300 anos do balão de ar quente - Bartolomeu de Gusmão, cientista visionário e mulherengo
NÃO ERA COISA POUCA o que se propunha Bartolomeu apresentar à selecta audiência que reunira na Sala das Embaixadas da Casa da Índia em Lisboa, nada menos do que os monarcas portugueses e um núncio apostólico que viria a ser o papa Inocêncio XIII anos depois: para a história fica o registo de um balão de papel encerado que, alimentado pelo ar aquecido ao fogo de um tigela acoplada a uma bandeja, subira uns bons palmos acima das cabeças presentes antes de ser apanhado pelos criados da casa real, temerosos de que um incêndio se propagasse aos veludos e brocados das cortinas.
Estava-se a 8 de Agosto de 1709 e esta demonstração histórica de um princípio formulado 19 séculos antes por Arquimedes (século II a.C.) inaugurou a conquista dos ares pela humanidade, e os trezentos anos que exactamente hoje passam sobre a experiência de Bartolomeu de Gusmão só acrescentam à enormidade do feito deste sacerdote secular (foi postulante mas não terá chegado a envergar a roupeta de membro da Companhia de Jesus) nascido Bartolomeu Lourenço, em Santos, no Brasil, mas cujas raízes mergulham em famílias tradicionais e abastadas de Miragaia, a margem direita do Douro, de onde houve nome Portugal.
Bartolomeu de Gusmão não só acabara de demonstrar a viabilidade do balão de ar quente, como provavelmente sinalizava a D. João V o acerto que tivera quando, umas semanas antes, lhe concedera a patente para a construção de uma máquina de voar que permitiria ao rei de Portugal o domínio dos ares, «o transporte célere de víveres e tropas, o controlo dos territórios ultramarinos e a conquista dos pólos da Terra», empresa que só duzentos anos mais tarde a humanidade viria a alcançar.

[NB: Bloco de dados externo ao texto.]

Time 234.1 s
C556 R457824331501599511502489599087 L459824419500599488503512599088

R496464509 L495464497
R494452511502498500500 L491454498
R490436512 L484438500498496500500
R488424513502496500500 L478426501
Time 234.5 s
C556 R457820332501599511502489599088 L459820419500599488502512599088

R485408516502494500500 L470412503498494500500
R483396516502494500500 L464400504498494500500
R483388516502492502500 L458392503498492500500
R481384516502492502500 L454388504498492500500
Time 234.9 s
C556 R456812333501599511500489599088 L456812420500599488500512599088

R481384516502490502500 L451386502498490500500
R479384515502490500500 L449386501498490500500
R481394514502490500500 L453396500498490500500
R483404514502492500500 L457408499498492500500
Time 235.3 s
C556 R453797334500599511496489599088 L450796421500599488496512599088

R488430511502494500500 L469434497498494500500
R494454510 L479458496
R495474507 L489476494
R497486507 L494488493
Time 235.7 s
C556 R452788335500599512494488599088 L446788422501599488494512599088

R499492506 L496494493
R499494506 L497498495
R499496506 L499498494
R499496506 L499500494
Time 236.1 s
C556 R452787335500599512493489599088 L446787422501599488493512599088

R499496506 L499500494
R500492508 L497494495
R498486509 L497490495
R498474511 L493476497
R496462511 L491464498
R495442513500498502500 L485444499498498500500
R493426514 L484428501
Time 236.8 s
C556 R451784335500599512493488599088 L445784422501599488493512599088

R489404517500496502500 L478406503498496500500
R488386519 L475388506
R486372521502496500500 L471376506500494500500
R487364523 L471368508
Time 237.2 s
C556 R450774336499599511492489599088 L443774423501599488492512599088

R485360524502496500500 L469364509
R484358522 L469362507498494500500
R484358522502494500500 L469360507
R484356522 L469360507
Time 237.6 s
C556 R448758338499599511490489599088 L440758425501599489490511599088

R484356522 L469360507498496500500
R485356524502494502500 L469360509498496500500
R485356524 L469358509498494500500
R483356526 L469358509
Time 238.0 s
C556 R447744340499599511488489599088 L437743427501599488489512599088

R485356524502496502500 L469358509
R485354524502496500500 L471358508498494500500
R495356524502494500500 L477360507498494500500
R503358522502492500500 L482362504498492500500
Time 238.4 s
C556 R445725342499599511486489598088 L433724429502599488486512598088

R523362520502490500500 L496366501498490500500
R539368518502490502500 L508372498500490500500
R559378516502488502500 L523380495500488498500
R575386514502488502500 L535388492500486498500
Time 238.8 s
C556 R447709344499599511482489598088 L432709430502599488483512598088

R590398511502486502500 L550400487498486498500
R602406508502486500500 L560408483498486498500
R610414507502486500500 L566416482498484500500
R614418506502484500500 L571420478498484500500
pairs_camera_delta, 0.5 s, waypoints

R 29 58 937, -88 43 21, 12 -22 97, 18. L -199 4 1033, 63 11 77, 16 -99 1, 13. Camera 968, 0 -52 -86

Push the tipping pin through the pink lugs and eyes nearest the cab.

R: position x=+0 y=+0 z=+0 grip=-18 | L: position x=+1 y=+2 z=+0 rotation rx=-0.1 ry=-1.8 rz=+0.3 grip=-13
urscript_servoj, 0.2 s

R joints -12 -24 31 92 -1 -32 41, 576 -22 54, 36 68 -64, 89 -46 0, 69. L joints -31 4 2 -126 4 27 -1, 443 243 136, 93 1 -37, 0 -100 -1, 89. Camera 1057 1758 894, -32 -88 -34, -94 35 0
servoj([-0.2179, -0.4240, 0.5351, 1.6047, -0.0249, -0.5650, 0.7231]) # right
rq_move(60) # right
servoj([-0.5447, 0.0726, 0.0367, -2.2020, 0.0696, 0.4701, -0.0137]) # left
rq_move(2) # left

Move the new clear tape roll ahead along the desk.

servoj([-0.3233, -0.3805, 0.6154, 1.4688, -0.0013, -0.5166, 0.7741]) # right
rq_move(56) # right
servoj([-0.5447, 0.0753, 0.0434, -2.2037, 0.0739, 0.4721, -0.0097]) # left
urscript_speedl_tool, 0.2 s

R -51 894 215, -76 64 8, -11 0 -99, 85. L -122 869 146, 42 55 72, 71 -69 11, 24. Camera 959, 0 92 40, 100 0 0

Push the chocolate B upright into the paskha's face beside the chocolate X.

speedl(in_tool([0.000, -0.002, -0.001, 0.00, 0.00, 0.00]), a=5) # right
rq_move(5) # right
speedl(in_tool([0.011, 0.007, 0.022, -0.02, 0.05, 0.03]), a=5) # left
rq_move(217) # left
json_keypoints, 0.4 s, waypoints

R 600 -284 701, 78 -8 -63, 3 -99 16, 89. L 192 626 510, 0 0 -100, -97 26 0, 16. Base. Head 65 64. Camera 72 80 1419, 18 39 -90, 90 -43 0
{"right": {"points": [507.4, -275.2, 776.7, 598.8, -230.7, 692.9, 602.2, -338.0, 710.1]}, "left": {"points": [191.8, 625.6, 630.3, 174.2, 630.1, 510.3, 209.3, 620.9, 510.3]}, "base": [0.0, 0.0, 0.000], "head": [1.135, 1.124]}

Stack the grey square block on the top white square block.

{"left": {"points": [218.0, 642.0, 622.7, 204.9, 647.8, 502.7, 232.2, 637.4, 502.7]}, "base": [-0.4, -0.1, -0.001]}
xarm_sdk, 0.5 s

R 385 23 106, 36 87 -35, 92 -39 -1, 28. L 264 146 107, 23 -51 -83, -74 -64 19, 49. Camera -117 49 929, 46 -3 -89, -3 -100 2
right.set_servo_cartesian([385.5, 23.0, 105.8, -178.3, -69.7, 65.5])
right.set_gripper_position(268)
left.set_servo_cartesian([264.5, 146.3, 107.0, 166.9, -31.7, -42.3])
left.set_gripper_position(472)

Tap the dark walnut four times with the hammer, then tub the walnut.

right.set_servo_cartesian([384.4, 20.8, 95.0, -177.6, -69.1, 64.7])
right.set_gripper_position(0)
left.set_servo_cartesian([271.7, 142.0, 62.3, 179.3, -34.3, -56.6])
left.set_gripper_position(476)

A carta peticionária ao monarca português, que acabou por pagar do seu bolso os trezentos reis do registo, é um documento notável de visão geostratégica global e pouco importa se haja quem tenha dito (um irmão, anos depois) que Bartolomeu tentou «vender» a mesma ideia aos judeus.
Os dados biográficos do também conhecido como padre Voador, ou o Primeiro Cientista das Américas, como titula uma comissão brasileira criada há um ano para comemorar os trezentos anos deste feito notável, são mais ou menos conhecidos e atestam um espírito inquieto, que aos 13 anos inventou um sistema de recolha, encanamento e distribuição de água para o seminário onde recebeu formação religiosa e que por toda a vida não conseguiu sossego nos seus projectos de expandir o limite do pensamento e conhecimentos disponíveis na altura.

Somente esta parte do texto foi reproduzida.